In the aftermath of Monday’s Supreme Court decision in Epic Systems Corp. v. Lewis, as discussed on this blog, employers are free to include class-action waivers as part of their arbitration clauses in employment agreements.
There is, however, a difference between whether employers can include such clauses and whether all employers should include them. Some of the assumed benefits of arbitration are that it is less formal, less expensive, and leads to faster resolutions that are much more likely to be final relative to litigation.
These assumptions may not apply to every situation. Arbitrators, unlike judges, must be compensated for their services directly by the parties, usually at an hourly rate that is comparable to or greater than an attorney’s hourly billing rate. In employment cases, for example, the employee often may only be responsible for paying an initiation or filing fee, while the employer picks up the remainder of the tab. In situations after the Epic decision where an employee-side attorney files several individual arbitrations in lieu of class arbitration, it is not difficult to see how these fees could easily exceed the typical cost of litigation.
To fend off these situations, employers may wish to consider including jury-trial waivers instead of class-action arbitration waivers in their employment contracts.
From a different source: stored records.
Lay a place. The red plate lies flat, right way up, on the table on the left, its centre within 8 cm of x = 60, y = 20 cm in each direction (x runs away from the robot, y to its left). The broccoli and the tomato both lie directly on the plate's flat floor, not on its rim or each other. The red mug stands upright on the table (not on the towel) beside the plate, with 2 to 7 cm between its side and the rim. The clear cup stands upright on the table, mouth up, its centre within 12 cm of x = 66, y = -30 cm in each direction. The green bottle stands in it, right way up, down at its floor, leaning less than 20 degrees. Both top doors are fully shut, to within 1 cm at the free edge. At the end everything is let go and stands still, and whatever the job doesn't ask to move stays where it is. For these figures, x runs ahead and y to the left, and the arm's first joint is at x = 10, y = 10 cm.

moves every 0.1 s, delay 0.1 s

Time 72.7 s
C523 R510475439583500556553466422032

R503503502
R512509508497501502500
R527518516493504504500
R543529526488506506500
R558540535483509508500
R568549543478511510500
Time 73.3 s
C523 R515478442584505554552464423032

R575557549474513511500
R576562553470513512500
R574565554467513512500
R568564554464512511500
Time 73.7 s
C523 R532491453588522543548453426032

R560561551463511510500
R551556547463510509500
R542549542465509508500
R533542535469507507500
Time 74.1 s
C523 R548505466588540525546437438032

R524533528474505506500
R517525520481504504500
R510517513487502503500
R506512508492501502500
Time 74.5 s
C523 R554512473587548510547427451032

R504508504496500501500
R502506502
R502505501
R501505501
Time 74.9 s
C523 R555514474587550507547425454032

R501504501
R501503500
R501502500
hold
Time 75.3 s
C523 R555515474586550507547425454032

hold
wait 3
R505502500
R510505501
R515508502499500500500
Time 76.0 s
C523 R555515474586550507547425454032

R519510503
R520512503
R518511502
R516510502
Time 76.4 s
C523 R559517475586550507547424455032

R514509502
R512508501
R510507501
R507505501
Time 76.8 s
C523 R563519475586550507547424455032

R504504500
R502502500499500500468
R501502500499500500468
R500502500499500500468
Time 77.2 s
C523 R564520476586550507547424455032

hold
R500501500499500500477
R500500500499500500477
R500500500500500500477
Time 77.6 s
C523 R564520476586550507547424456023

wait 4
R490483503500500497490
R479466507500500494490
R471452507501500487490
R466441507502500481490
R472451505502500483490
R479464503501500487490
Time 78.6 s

As background, there is a general constitutional right under the Seventh Amendment to a jury trial in federal civil cases, with many states having their own analogues. (In Maryland, for example, Article 23 of the Maryland Declaration of Rights permits jury trials by right in all state court cases where more than $15,000 is in dispute.) That said, courts will generally enforce contract clauses waiving this right if the employer can establish that the waiver was knowingly and intelligently given.
What are the pros and cons of including jury-trial waivers? It is often advantageous to have employment disputes resolved by a judge, particularly in cases that hinge on issues of law and often technical interpretations of labor and employment statutes. Trial judges have often seen many more employment disputes before relative to juries and can draw helpfully on this experience. To be sure, bench trials are more susceptible to appeals than either jury trials or arbitration. That can, however, be a benefit in those instances when the trial judge makes a legally unsupportable decision.
Moreover, even in cases where liability is established, judges tend to be moderating influences on damage awards. By contrast, juries may be more prone to awarding plaintiffs bigger damages awards based on personal sympathies. (As one recent highly-publicized example, a Georgia jury awarded a plaintiff $1 billion in damages – and left the jury box without the judge’s permission to hug her individually – against the security company who employed the man who victimized her.)
Bottom line: Each employer should embrace the freedom that exists to include class-waiver arbitration clauses. That freedom includes the ability of employers to choose not to include such waivers, as well as to choose alternatives such as jury-trial waiver clauses.
[UPDATED 5-29-18] In response to a reader question, Maryland’s recently passed Disclosing Sexual Harassment in the Workplace Act of 2018 — which is set to take effect on October 1, 2018 — would invalidate employment agreement provisions that waive “any substantive or procedural right or remedy” in future sexual harassment claims, “[e]xcept as prohibited by federal law.” Employers who attempt to enforce such provisions may be found liable for attorney’s fees and costs.
Employers who choose to include jury trial waiver clauses in their agreements, therefore, may well wish to provide language that the waiver is effective “except as prohibited by law.” Employers may also wish to include severability clauses stating that the remainder of an agreement should remain in effect even if one or more clauses is found unenforceable.